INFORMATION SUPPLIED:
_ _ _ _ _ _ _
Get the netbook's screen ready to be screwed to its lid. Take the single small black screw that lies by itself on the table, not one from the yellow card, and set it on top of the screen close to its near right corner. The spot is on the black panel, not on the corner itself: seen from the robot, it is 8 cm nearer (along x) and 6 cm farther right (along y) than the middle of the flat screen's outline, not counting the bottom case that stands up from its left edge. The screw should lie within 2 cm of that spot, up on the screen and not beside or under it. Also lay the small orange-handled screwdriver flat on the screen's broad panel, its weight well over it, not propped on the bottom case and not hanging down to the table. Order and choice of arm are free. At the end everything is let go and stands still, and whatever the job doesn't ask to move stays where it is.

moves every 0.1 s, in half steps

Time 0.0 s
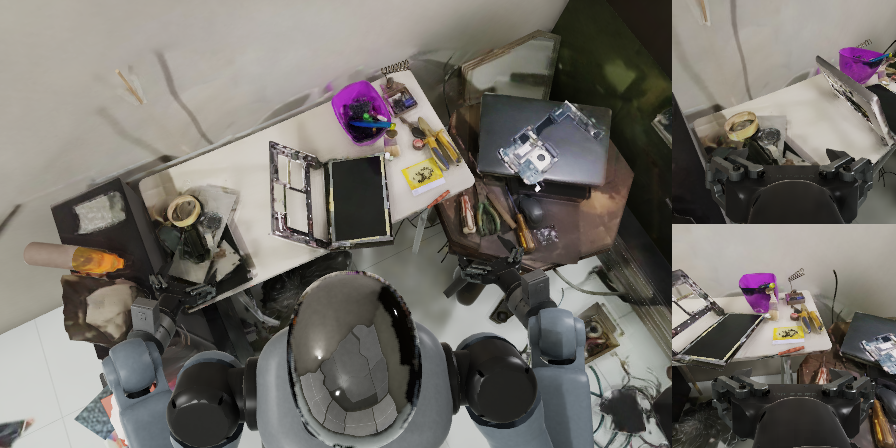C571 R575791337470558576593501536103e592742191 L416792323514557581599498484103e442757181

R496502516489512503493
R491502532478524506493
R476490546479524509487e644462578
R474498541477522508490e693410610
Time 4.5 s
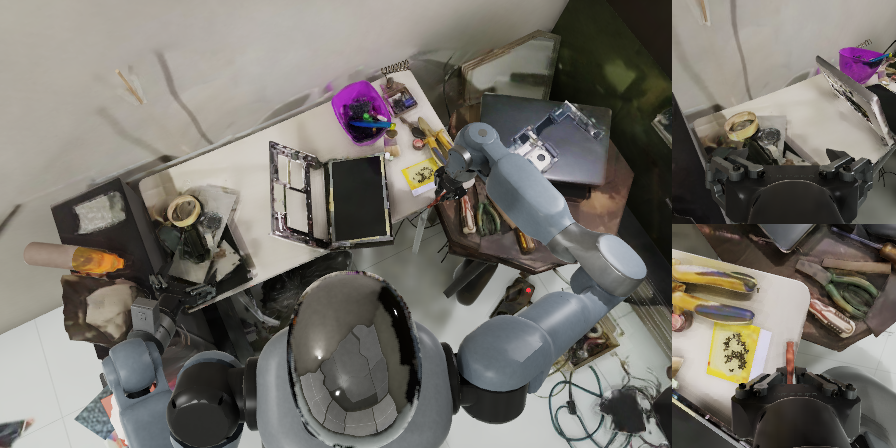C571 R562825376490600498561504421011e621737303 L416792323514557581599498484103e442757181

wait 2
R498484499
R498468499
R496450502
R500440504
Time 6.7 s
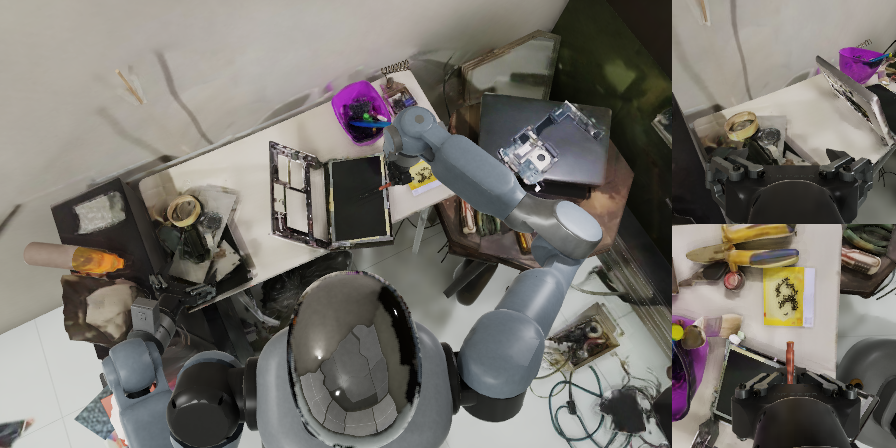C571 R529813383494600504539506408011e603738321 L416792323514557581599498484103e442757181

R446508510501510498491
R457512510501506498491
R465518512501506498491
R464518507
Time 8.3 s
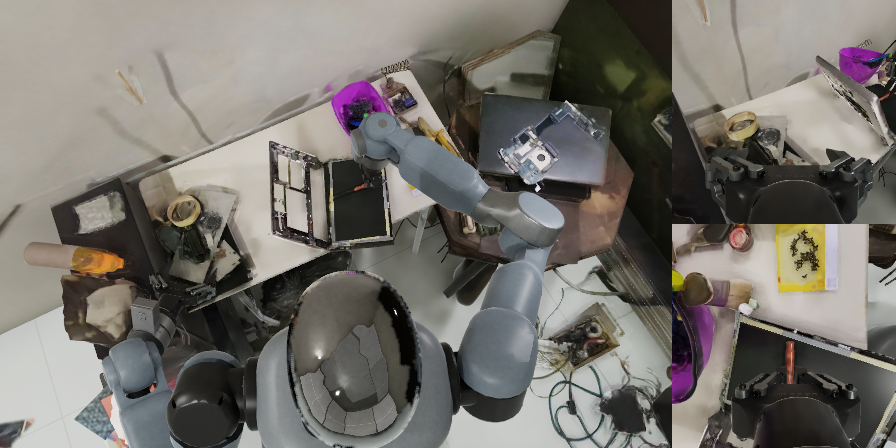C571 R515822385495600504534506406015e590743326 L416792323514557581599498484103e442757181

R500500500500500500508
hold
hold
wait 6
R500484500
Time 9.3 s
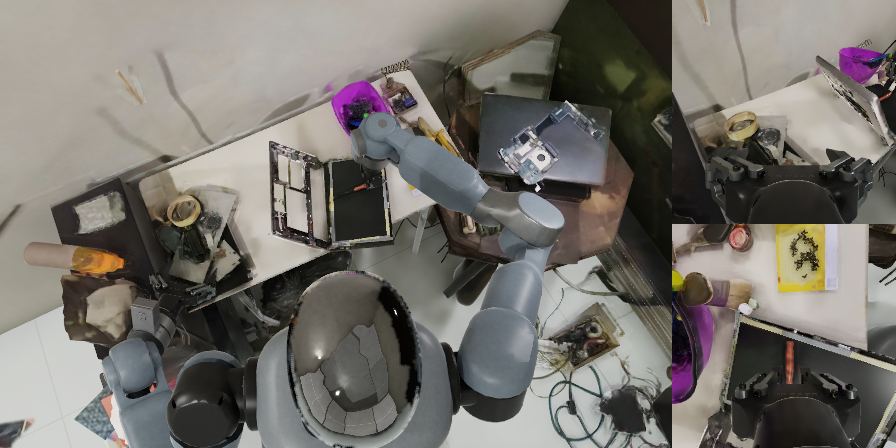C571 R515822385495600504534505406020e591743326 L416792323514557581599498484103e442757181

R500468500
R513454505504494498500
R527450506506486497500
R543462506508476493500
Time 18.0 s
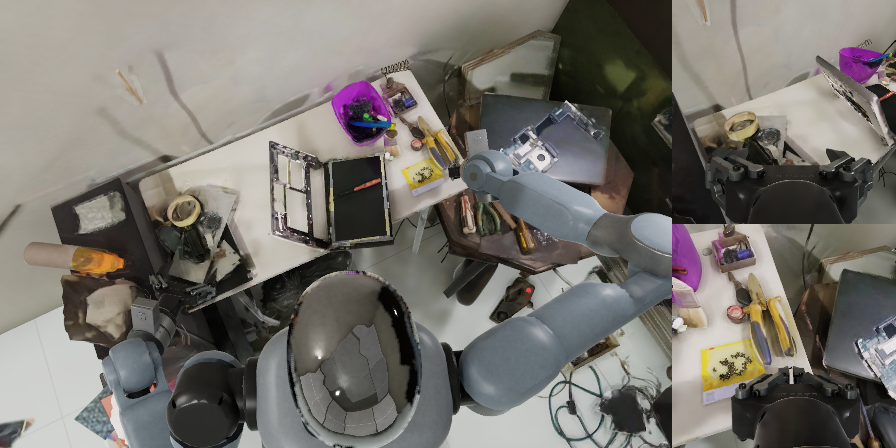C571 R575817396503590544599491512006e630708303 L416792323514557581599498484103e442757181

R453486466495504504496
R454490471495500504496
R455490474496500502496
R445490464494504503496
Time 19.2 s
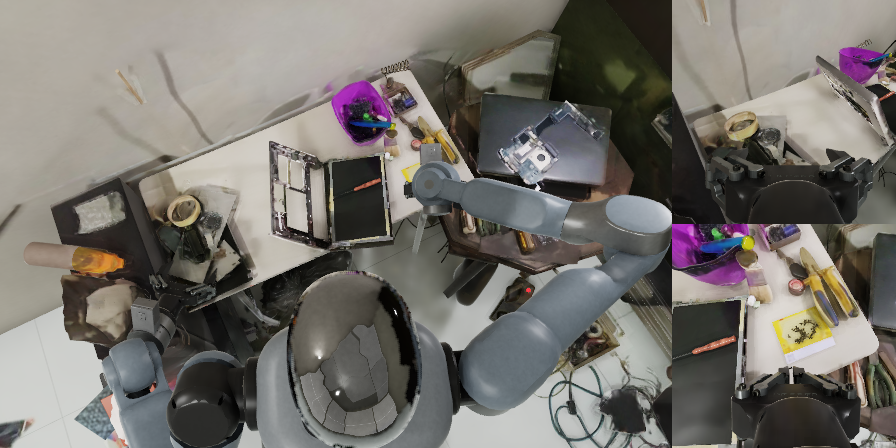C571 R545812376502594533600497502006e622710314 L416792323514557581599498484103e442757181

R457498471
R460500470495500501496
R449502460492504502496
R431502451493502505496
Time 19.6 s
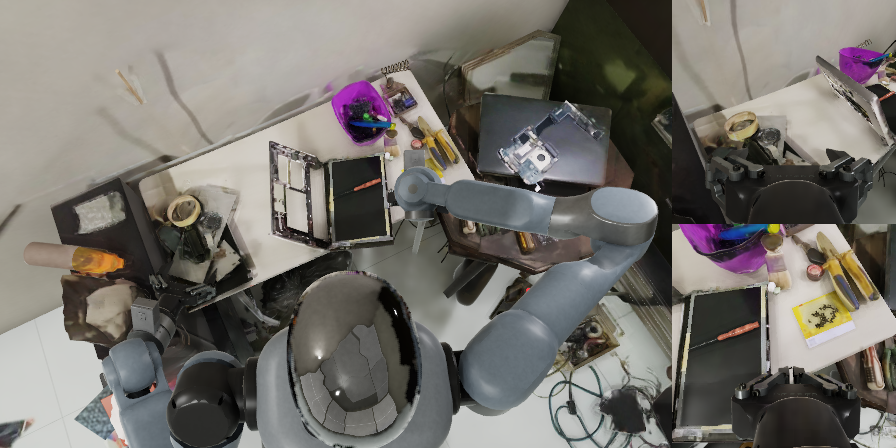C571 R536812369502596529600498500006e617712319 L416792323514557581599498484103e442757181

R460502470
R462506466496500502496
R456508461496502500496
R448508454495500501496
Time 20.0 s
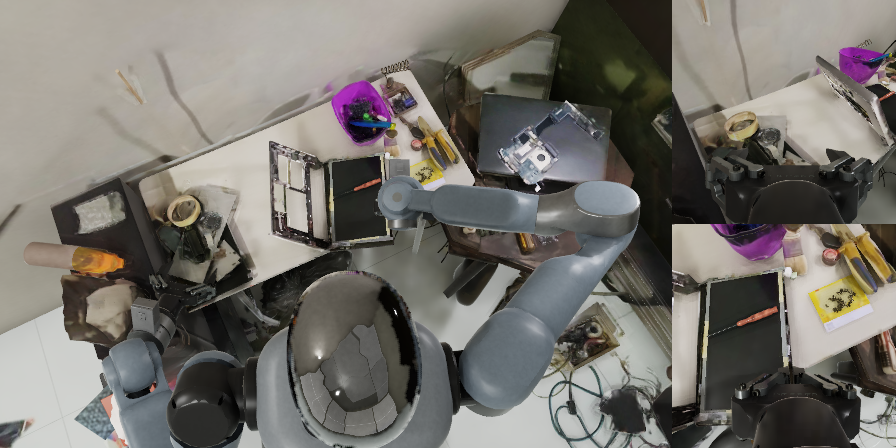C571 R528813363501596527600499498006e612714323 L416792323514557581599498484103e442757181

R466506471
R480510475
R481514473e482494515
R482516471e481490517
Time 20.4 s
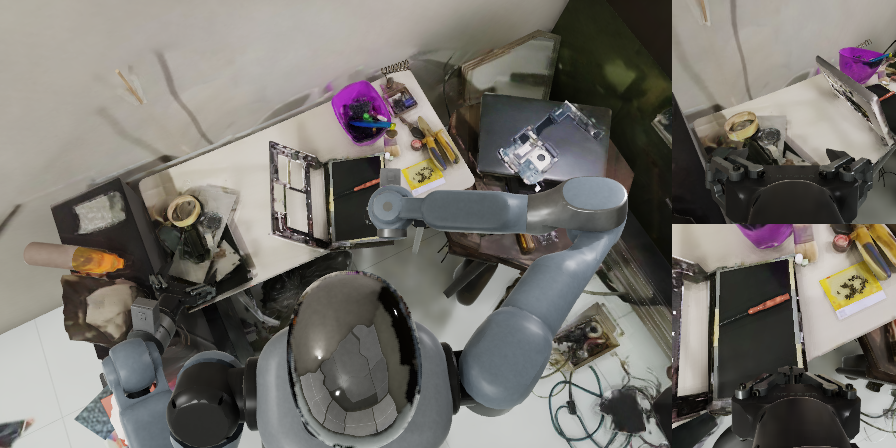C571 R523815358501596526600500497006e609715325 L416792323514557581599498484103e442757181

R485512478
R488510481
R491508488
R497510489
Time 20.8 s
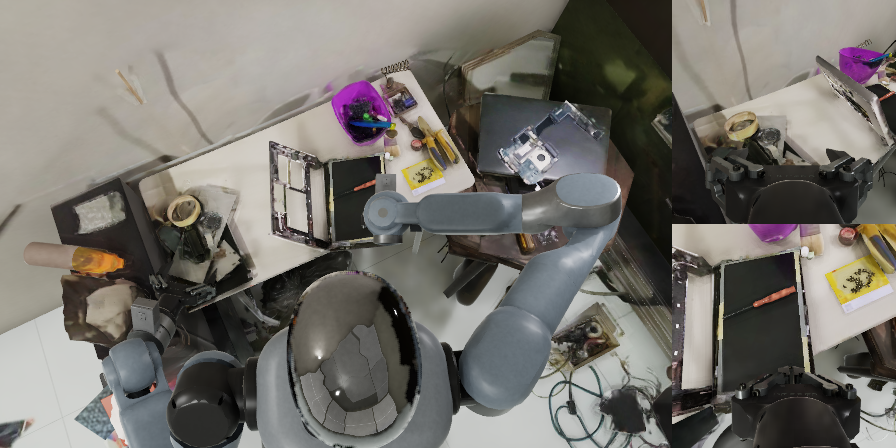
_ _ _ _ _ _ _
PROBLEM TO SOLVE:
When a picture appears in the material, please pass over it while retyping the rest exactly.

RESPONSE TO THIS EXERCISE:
Get the netbook's screen ready to be screwed to its lid. Take the single small black screw that lies by itself on the table, not one from the yellow card, and set it on top of the screen close to its near right corner. The spot is on the black panel, not on the corner itself: seen from the robot, it is 8 cm nearer (along x) and 6 cm farther right (along y) than the middle of the flat screen's outline, not counting the bottom case that stands up from its left edge. The screw should lie within 2 cm of that spot, up on the screen and not beside or under it. Also lay the small orange-handled screwdriver flat on the screen's broad panel, its weight well over it, not propped on the bottom case and not hanging down to the table. Order and choice of arm are free. At the end everything is let go and stands still, and whatever the job doesn't ask to move stays where it is.

moves every 0.1 s, in half steps

Time 0.0 s
C571 R575791337470558576593501536103e592742191 L416792323514557581599498484103e442757181

R496502516489512503493
R491502532478524506493
R476490546479524509487e644462578
R474498541477522508490e693410610
Time 4.5 s
C571 R562825376490600498561504421011e621737303 L416792323514557581599498484103e442757181

wait 2
R498484499
R498468499
R496450502
R500440504
Time 6.7 s
C571 R529813383494600504539506408011e603738321 L416792323514557581599498484103e442757181

R446508510501510498491
R457512510501506498491
R465518512501506498491
R464518507
Time 8.3 s
C571 R515822385495600504534506406015e590743326 L416792323514557581599498484103e442757181

R500500500500500500508
hold
hold
wait 6
R500484500
Time 9.3 s
C571 R515822385495600504534505406020e591743326 L416792323514557581599498484103e442757181

R500468500
R513454505504494498500
R527450506506486497500
R543462506508476493500
Time 18.0 s
C571 R575817396503590544599491512006e630708303 L416792323514557581599498484103e442757181

R453486466495504504496
R454490471495500504496
R455490474496500502496
R445490464494504503496
Time 19.2 s
C571 R545812376502594533600497502006e622710314 L416792323514557581599498484103e442757181

R457498471
R460500470495500501496
R449502460492504502496
R431502451493502505496
Time 19.6 s
C571 R536812369502596529600498500006e617712319 L416792323514557581599498484103e442757181

R460502470
R462506466496500502496
R456508461496502500496
R448508454495500501496
Time 20.0 s
C571 R528813363501596527600499498006e612714323 L416792323514557581599498484103e442757181

R466506471
R480510475
R481514473e482494515
R482516471e481490517
Time 20.4 s
C571 R523815358501596526600500497006e609715325 L416792323514557581599498484103e442757181

R485512478
R488510481
R491508488
R497510489
Time 20.8 s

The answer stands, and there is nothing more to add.